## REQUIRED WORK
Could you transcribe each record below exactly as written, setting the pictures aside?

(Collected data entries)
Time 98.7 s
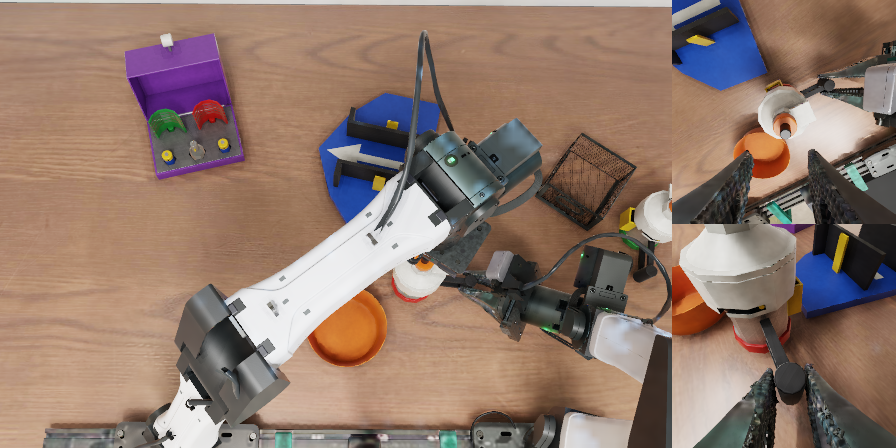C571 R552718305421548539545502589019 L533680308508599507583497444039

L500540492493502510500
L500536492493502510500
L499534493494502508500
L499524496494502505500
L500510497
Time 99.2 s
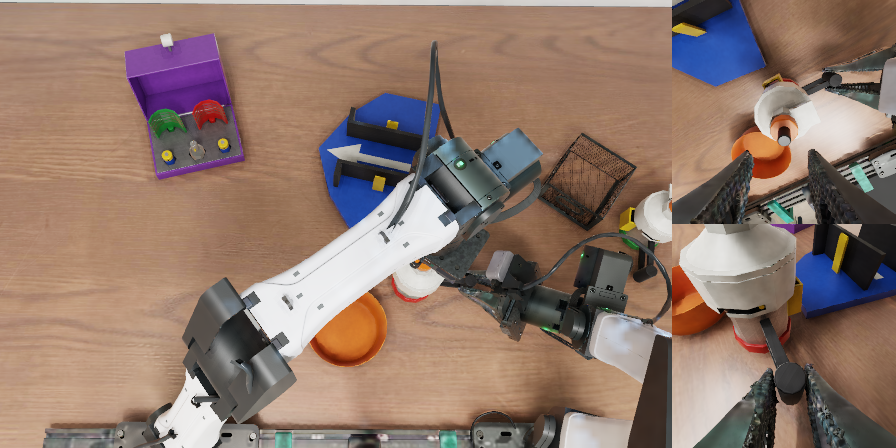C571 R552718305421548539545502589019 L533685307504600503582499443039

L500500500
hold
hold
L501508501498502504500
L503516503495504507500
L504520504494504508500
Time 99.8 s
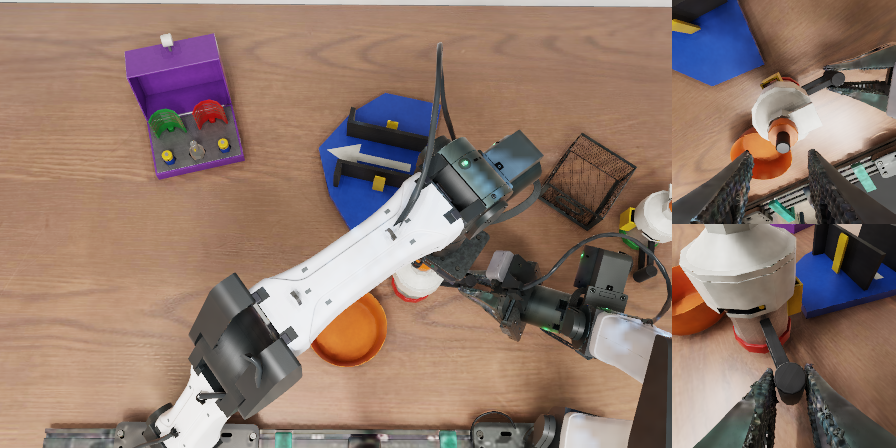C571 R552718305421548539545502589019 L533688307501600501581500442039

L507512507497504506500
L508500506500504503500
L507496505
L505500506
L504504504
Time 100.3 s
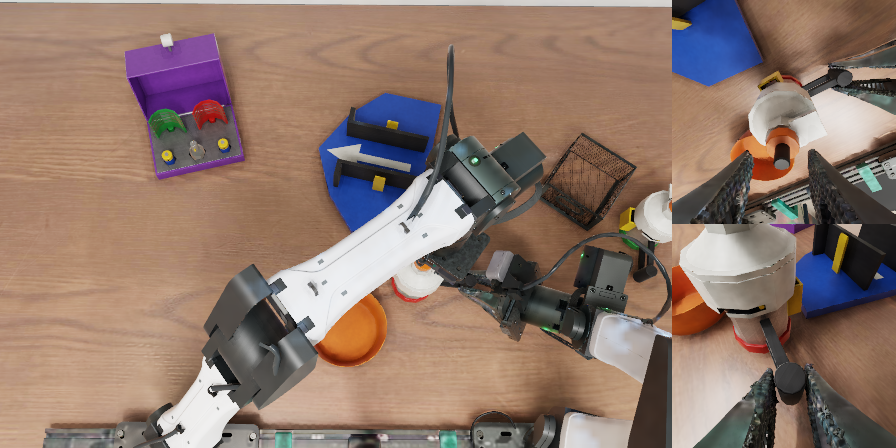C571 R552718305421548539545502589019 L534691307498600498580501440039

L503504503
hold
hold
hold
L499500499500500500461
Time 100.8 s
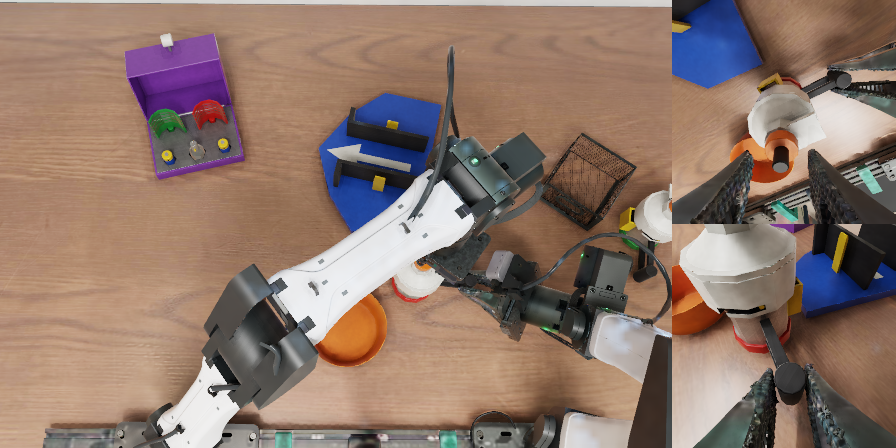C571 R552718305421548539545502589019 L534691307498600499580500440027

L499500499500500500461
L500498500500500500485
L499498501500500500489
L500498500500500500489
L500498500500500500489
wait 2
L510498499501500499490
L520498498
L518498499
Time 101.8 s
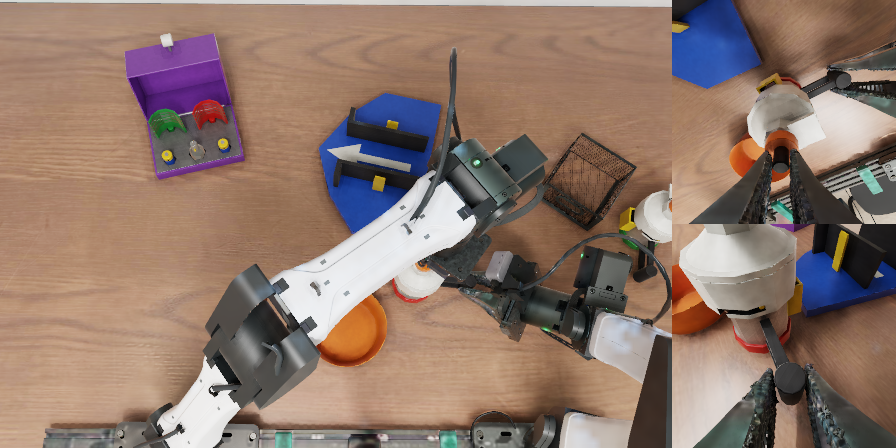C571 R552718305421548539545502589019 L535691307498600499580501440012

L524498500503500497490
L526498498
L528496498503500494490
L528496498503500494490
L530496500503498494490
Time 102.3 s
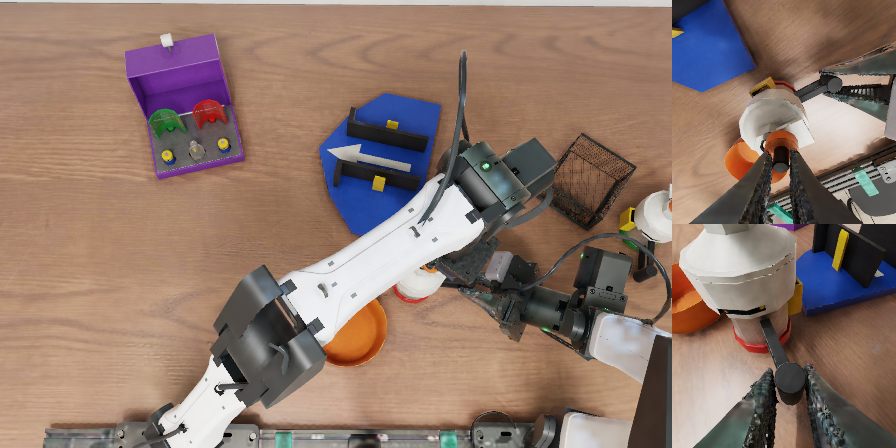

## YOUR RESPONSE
Time 98.7 s
C571 R552718305421548539545502589019 L533680308508599507583497444039

L500540492493502510500
L500536492493502510500
L499534493494502508500
L499524496494502505500
L500510497
Time 99.2 s
C571 R552718305421548539545502589019 L533685307504600503582499443039

L500500500
hold
hold
L501508501498502504500
L503516503495504507500
L504520504494504508500
Time 99.8 s
C571 R552718305421548539545502589019 L533688307501600501581500442039

L507512507497504506500
L508500506500504503500
L507496505
L505500506
L504504504
Time 100.3 s
C571 R552718305421548539545502589019 L534691307498600498580501440039

L503504503
hold
hold
hold
L499500499500500500461
Time 100.8 s
C571 R552718305421548539545502589019 L534691307498600499580500440027

L499500499500500500461
L500498500500500500485
L499498501500500500489
L500498500500500500489
L500498500500500500489
wait 2
L510498499501500499490
L520498498
L518498499
Time 101.8 s
C571 R552718305421548539545502589019 L535691307498600499580501440012

L524498500503500497490
L526498498
L528496498503500494490
L528496498503500494490
L530496500503498494490
Time 102.3 s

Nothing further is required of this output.